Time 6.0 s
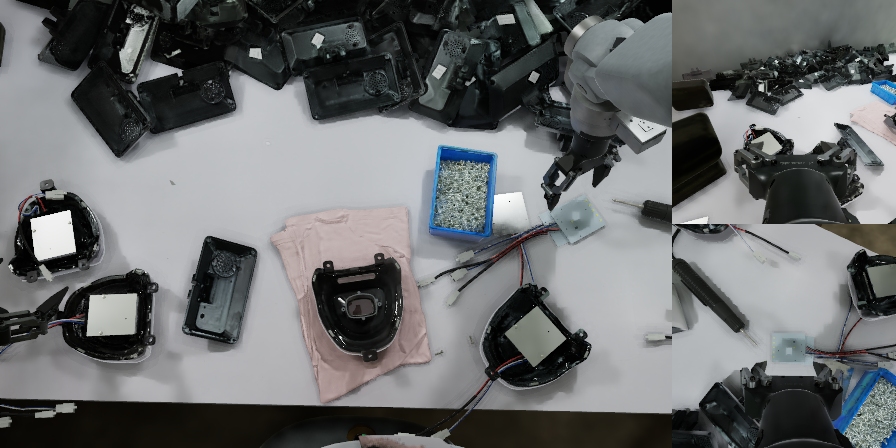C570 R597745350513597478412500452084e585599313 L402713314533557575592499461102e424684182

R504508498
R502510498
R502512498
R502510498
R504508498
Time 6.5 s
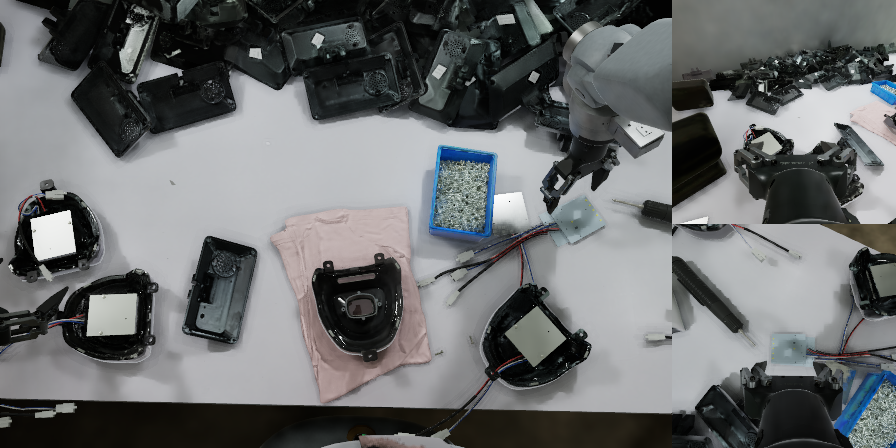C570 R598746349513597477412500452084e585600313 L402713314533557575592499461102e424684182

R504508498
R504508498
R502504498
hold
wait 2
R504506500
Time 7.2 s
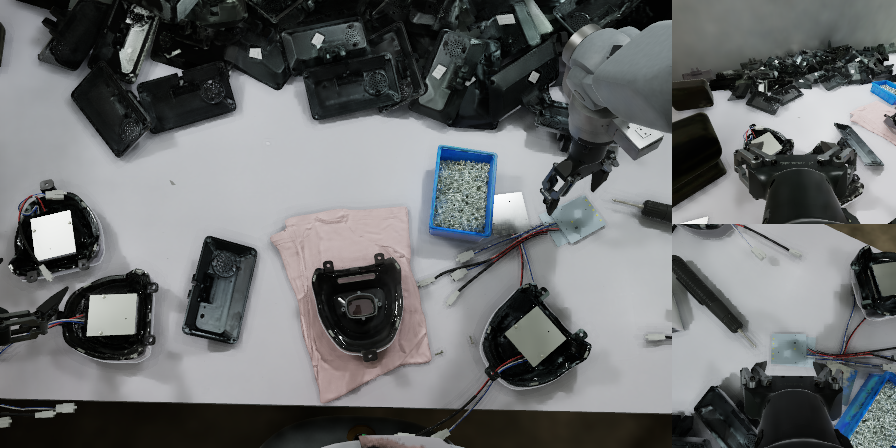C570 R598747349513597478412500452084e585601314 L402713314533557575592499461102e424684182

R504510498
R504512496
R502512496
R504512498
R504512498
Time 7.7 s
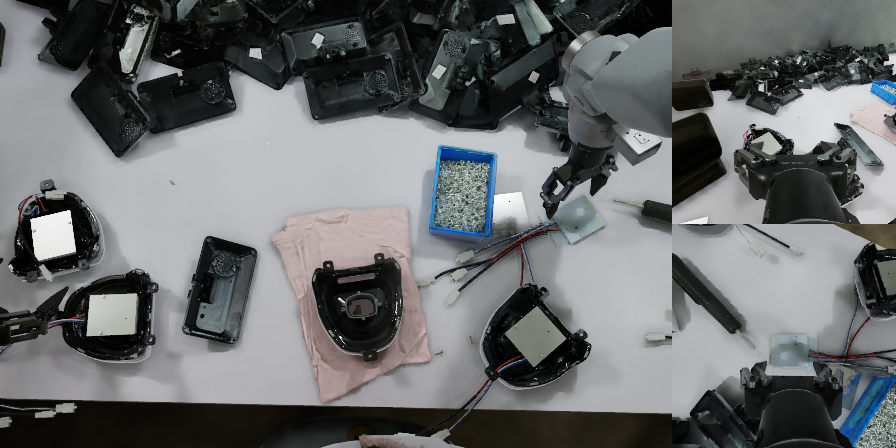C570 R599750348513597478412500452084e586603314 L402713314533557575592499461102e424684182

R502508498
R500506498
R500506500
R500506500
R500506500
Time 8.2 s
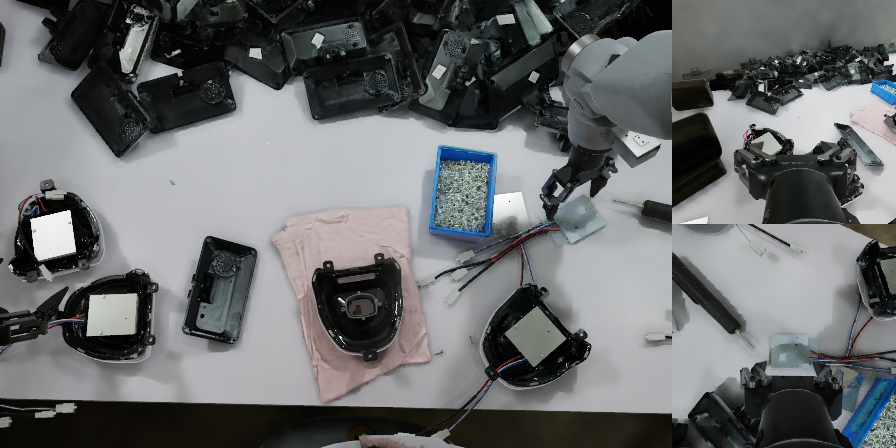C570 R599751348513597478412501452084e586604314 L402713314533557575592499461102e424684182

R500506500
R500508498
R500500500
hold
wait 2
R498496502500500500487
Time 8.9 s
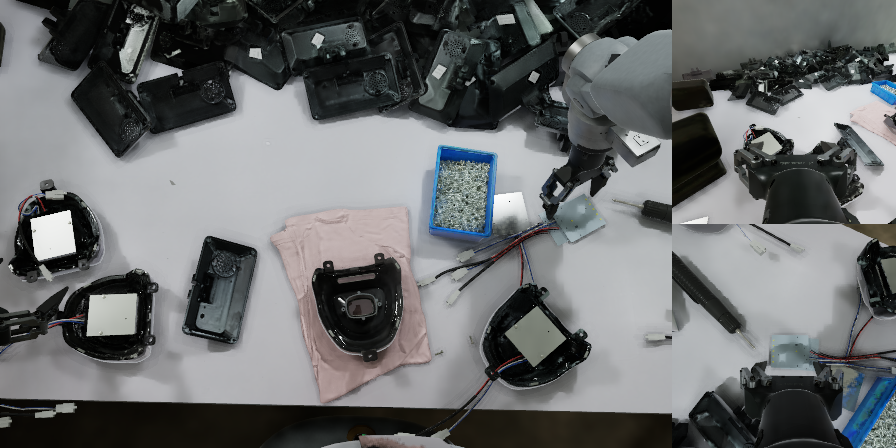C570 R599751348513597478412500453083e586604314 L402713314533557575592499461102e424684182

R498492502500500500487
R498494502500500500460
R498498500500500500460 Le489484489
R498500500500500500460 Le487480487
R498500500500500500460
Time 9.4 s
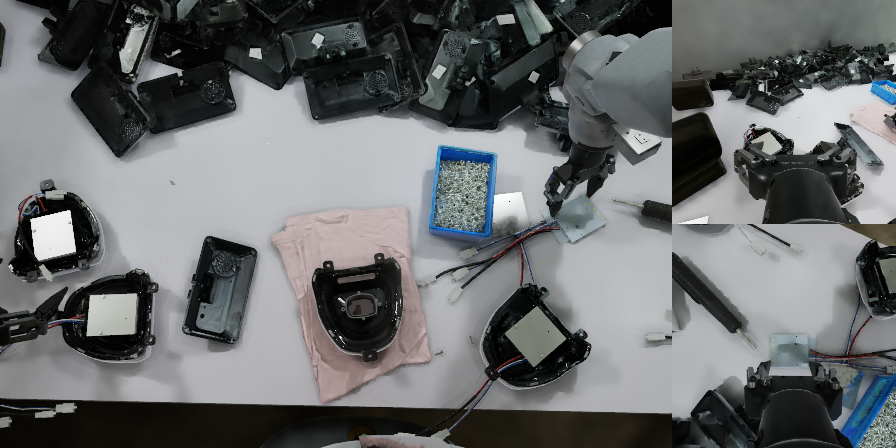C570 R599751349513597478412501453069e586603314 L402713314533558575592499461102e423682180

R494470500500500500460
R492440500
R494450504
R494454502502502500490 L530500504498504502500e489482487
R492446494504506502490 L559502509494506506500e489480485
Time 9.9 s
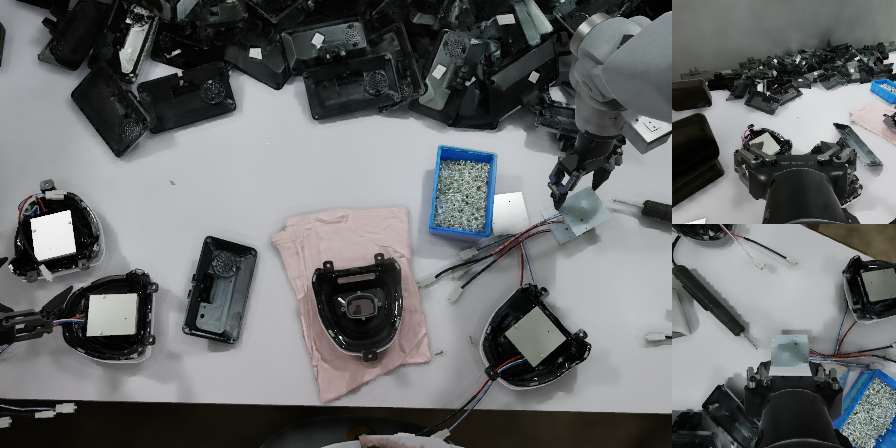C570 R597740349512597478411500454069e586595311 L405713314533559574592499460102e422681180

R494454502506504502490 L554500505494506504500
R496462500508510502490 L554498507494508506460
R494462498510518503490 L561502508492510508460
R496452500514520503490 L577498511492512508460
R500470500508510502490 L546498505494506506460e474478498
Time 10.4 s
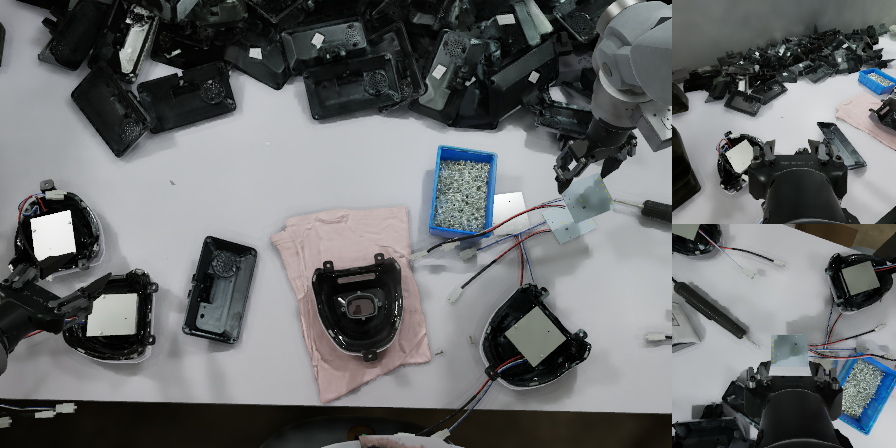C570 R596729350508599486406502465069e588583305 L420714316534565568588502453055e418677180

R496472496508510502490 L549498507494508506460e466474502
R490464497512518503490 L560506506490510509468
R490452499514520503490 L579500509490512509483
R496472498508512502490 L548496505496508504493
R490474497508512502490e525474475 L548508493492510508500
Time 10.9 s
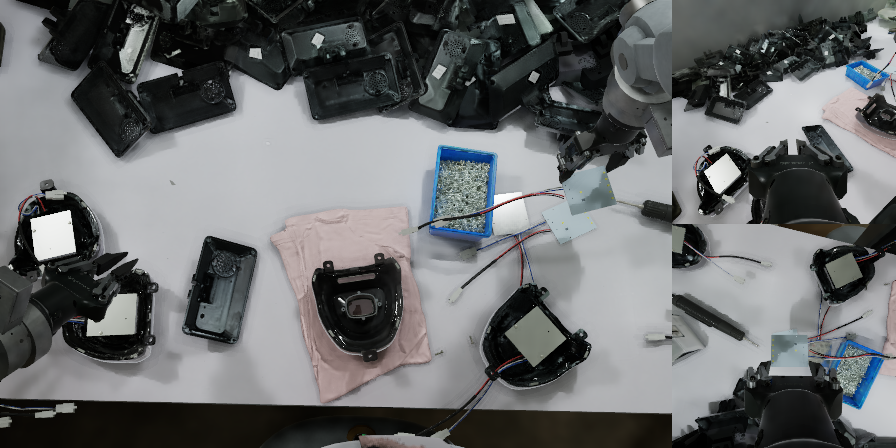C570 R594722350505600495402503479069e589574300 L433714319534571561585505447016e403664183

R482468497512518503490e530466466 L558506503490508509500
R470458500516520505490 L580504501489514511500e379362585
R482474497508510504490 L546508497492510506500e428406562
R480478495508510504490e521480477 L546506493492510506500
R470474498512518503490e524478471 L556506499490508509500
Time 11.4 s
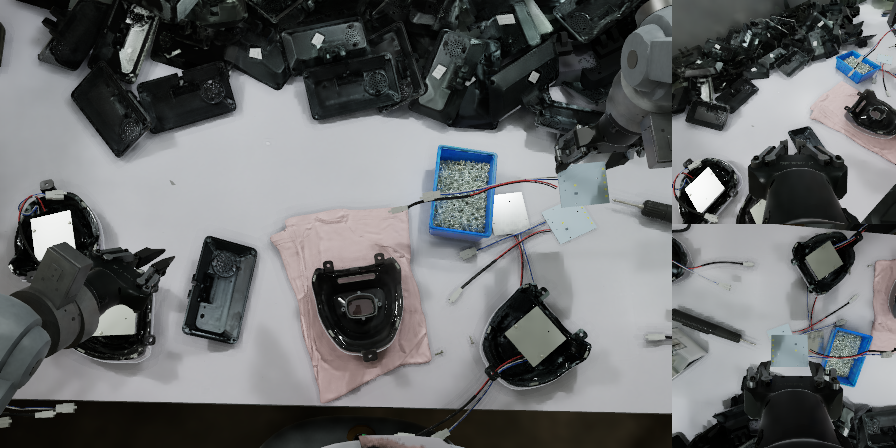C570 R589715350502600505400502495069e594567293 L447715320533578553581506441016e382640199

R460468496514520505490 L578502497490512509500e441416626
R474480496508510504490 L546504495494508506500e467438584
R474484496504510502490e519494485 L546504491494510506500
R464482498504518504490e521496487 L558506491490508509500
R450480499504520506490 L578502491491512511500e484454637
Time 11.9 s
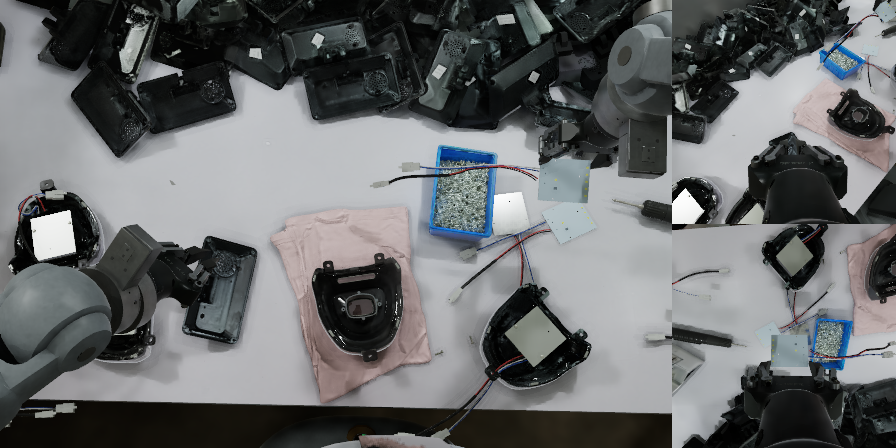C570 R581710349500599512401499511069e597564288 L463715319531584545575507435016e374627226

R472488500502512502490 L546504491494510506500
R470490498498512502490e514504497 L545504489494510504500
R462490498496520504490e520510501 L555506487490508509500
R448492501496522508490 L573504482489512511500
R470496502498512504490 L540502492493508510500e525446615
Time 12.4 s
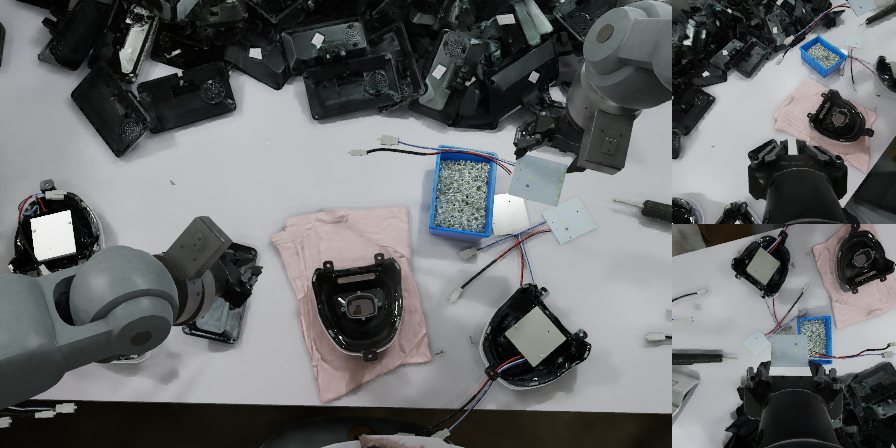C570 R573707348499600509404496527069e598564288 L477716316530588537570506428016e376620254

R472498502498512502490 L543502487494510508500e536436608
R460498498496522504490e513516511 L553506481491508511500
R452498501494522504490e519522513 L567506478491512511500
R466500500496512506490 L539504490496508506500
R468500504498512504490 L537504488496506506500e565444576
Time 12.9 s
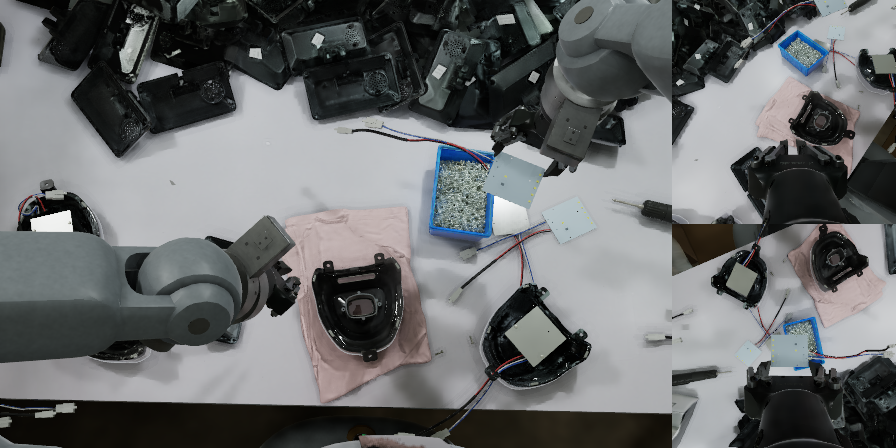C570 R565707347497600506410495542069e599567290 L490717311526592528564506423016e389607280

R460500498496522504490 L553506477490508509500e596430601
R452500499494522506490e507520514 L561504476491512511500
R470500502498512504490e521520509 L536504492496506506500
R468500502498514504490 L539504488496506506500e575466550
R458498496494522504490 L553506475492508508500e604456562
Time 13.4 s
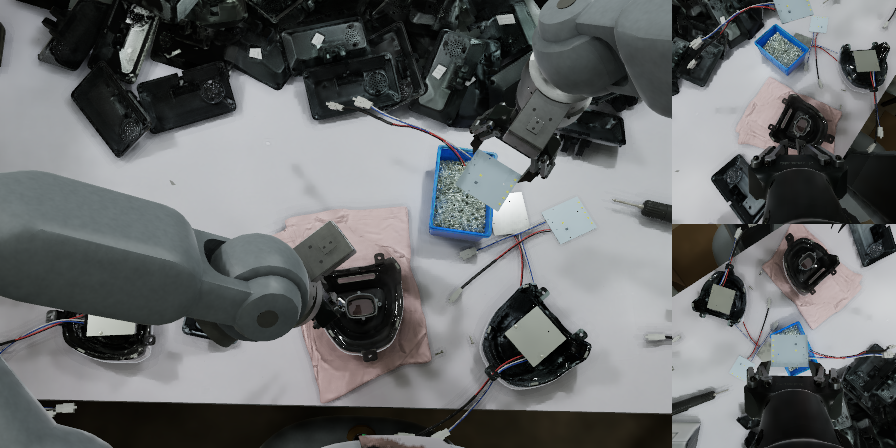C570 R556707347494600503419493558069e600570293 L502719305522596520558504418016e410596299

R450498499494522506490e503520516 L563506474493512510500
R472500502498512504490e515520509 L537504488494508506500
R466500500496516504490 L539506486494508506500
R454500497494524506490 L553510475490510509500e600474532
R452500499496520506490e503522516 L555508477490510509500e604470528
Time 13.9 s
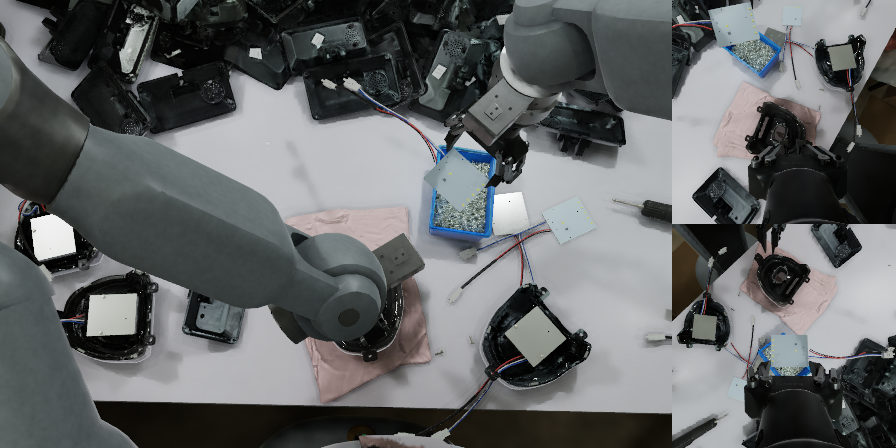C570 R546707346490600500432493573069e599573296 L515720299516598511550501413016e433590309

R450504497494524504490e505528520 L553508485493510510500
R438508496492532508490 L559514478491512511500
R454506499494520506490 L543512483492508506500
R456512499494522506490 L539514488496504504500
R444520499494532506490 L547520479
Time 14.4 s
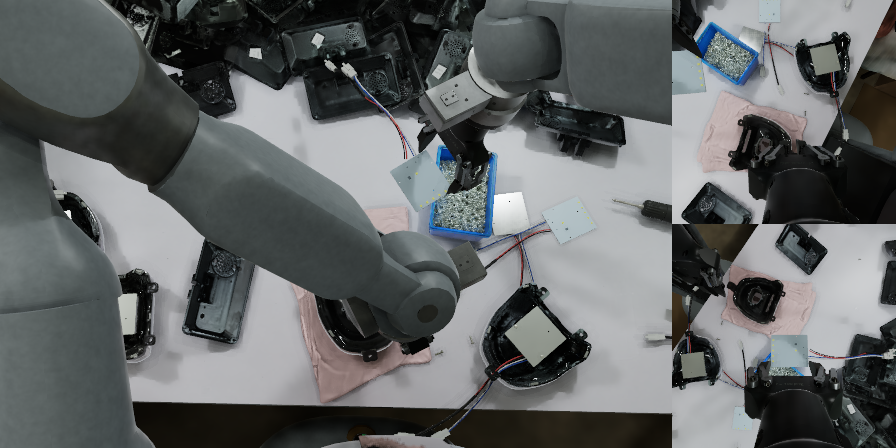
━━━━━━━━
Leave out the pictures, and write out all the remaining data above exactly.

Time 6.0 s
C570 R597745350513597478412500452084e585599313 L402713314533557575592499461102e424684182

R504508498
R502510498
R502512498
R502510498
R504508498
Time 6.5 s
C570 R598746349513597477412500452084e585600313 L402713314533557575592499461102e424684182

R504508498
R504508498
R502504498
hold
wait 2
R504506500
Time 7.2 s
C570 R598747349513597478412500452084e585601314 L402713314533557575592499461102e424684182

R504510498
R504512496
R502512496
R504512498
R504512498
Time 7.7 s
C570 R599750348513597478412500452084e586603314 L402713314533557575592499461102e424684182

R502508498
R500506498
R500506500
R500506500
R500506500
Time 8.2 s
C570 R599751348513597478412501452084e586604314 L402713314533557575592499461102e424684182

R500506500
R500508498
R500500500
hold
wait 2
R498496502500500500487
Time 8.9 s
C570 R599751348513597478412500453083e586604314 L402713314533557575592499461102e424684182

R498492502500500500487
R498494502500500500460
R498498500500500500460 Le489484489
R498500500500500500460 Le487480487
R498500500500500500460
Time 9.4 s
C570 R599751349513597478412501453069e586603314 L402713314533558575592499461102e423682180

R494470500500500500460
R492440500
R494450504
R494454502502502500490 L530500504498504502500e489482487
R492446494504506502490 L559502509494506506500e489480485
Time 9.9 s
C570 R597740349512597478411500454069e586595311 L405713314533559574592499460102e422681180

R494454502506504502490 L554500505494506504500
R496462500508510502490 L554498507494508506460
R494462498510518503490 L561502508492510508460
R496452500514520503490 L577498511492512508460
R500470500508510502490 L546498505494506506460e474478498
Time 10.4 s
C570 R596729350508599486406502465069e588583305 L420714316534565568588502453055e418677180

R496472496508510502490 L549498507494508506460e466474502
R490464497512518503490 L560506506490510509468
R490452499514520503490 L579500509490512509483
R496472498508512502490 L548496505496508504493
R490474497508512502490e525474475 L548508493492510508500
Time 10.9 s
C570 R594722350505600495402503479069e589574300 L433714319534571561585505447016e403664183

R482468497512518503490e530466466 L558506503490508509500
R470458500516520505490 L580504501489514511500e379362585
R482474497508510504490 L546508497492510506500e428406562
R480478495508510504490e521480477 L546506493492510506500
R470474498512518503490e524478471 L556506499490508509500
Time 11.4 s
C570 R589715350502600505400502495069e594567293 L447715320533578553581506441016e382640199

R460468496514520505490 L578502497490512509500e441416626
R474480496508510504490 L546504495494508506500e467438584
R474484496504510502490e519494485 L546504491494510506500
R464482498504518504490e521496487 L558506491490508509500
R450480499504520506490 L578502491491512511500e484454637
Time 11.9 s
C570 R581710349500599512401499511069e597564288 L463715319531584545575507435016e374627226

R472488500502512502490 L546504491494510506500
R470490498498512502490e514504497 L545504489494510504500
R462490498496520504490e520510501 L555506487490508509500
R448492501496522508490 L573504482489512511500
R470496502498512504490 L540502492493508510500e525446615
Time 12.4 s
C570 R573707348499600509404496527069e598564288 L477716316530588537570506428016e376620254

R472498502498512502490 L543502487494510508500e536436608
R460498498496522504490e513516511 L553506481491508511500
R452498501494522504490e519522513 L567506478491512511500
R466500500496512506490 L539504490496508506500
R468500504498512504490 L537504488496506506500e565444576
Time 12.9 s
C570 R565707347497600506410495542069e599567290 L490717311526592528564506423016e389607280

R460500498496522504490 L553506477490508509500e596430601
R452500499494522506490e507520514 L561504476491512511500
R470500502498512504490e521520509 L536504492496506506500
R468500502498514504490 L539504488496506506500e575466550
R458498496494522504490 L553506475492508508500e604456562
Time 13.4 s
C570 R556707347494600503419493558069e600570293 L502719305522596520558504418016e410596299

R450498499494522506490e503520516 L563506474493512510500
R472500502498512504490e515520509 L537504488494508506500
R466500500496516504490 L539506486494508506500
R454500497494524506490 L553510475490510509500e600474532
R452500499496520506490e503522516 L555508477490510509500e604470528
Time 13.9 s
C570 R546707346490600500432493573069e599573296 L515720299516598511550501413016e433590309

R450504497494524504490e505528520 L553508485493510510500
R438508496492532508490 L559514478491512511500
R454506499494520506490 L543512483492508506500
R456512499494522506490 L539514488496504504500
R444520499494532506490 L547520479
Time 14.4 s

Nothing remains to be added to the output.